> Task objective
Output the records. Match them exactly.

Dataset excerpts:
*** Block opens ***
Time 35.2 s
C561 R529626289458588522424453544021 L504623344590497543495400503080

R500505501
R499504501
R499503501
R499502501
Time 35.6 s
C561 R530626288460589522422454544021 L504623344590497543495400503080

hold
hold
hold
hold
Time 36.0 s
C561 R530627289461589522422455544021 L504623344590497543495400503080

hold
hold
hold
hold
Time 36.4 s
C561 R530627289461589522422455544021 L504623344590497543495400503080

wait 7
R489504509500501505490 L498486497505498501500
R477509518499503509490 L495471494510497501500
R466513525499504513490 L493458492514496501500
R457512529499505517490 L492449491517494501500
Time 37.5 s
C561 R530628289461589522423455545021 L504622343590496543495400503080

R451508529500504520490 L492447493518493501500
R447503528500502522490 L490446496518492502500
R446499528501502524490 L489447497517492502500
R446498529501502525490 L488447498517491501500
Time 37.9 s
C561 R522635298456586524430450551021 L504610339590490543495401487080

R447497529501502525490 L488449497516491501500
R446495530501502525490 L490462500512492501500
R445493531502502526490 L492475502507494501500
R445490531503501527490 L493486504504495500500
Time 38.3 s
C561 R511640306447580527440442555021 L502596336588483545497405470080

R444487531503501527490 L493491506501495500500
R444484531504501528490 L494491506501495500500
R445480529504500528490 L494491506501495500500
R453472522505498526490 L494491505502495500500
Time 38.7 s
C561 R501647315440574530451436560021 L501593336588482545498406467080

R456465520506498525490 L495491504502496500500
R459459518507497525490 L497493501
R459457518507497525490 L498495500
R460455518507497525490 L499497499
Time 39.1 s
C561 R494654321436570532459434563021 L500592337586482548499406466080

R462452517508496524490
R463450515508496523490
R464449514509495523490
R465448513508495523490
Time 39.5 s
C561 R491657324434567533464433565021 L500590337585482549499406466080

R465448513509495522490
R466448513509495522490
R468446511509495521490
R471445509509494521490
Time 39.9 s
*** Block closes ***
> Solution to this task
Time 35.2 s
C561 R529626289458588522424453544021 L504623344590497543495400503080

R500505501
R499504501
R499503501
R499502501
Time 35.6 s
C561 R530626288460589522422454544021 L504623344590497543495400503080

hold
hold
hold
hold
Time 36.0 s
C561 R530627289461589522422455544021 L504623344590497543495400503080

hold
hold
hold
hold
Time 36.4 s
C561 R530627289461589522422455544021 L504623344590497543495400503080

wait 7
R489504509500501505490 L498486497505498501500
R477509518499503509490 L495471494510497501500
R466513525499504513490 L493458492514496501500
R457512529499505517490 L492449491517494501500
Time 37.5 s
C561 R530628289461589522423455545021 L504622343590496543495400503080

R451508529500504520490 L492447493518493501500
R447503528500502522490 L490446496518492502500
R446499528501502524490 L489447497517492502500
R446498529501502525490 L488447498517491501500
Time 37.9 s
C561 R522635298456586524430450551021 L504610339590490543495401487080

R447497529501502525490 L488449497516491501500
R446495530501502525490 L490462500512492501500
R445493531502502526490 L492475502507494501500
R445490531503501527490 L493486504504495500500
Time 38.3 s
C561 R511640306447580527440442555021 L502596336588483545497405470080

R444487531503501527490 L493491506501495500500
R444484531504501528490 L494491506501495500500
R445480529504500528490 L494491506501495500500
R453472522505498526490 L494491505502495500500
Time 38.7 s
C561 R501647315440574530451436560021 L501593336588482545498406467080

R456465520506498525490 L495491504502496500500
R459459518507497525490 L497493501
R459457518507497525490 L498495500
R460455518507497525490 L499497499
Time 39.1 s
C561 R494654321436570532459434563021 L500592337586482548499406466080

R462452517508496524490
R463450515508496523490
R464449514509495523490
R465448513508495523490
Time 39.5 s
C561 R491657324434567533464433565021 L500590337585482549499406466080

R465448513509495522490
R466448513509495522490
R468446511509495521490
R471445509509494521490
Time 39.9 s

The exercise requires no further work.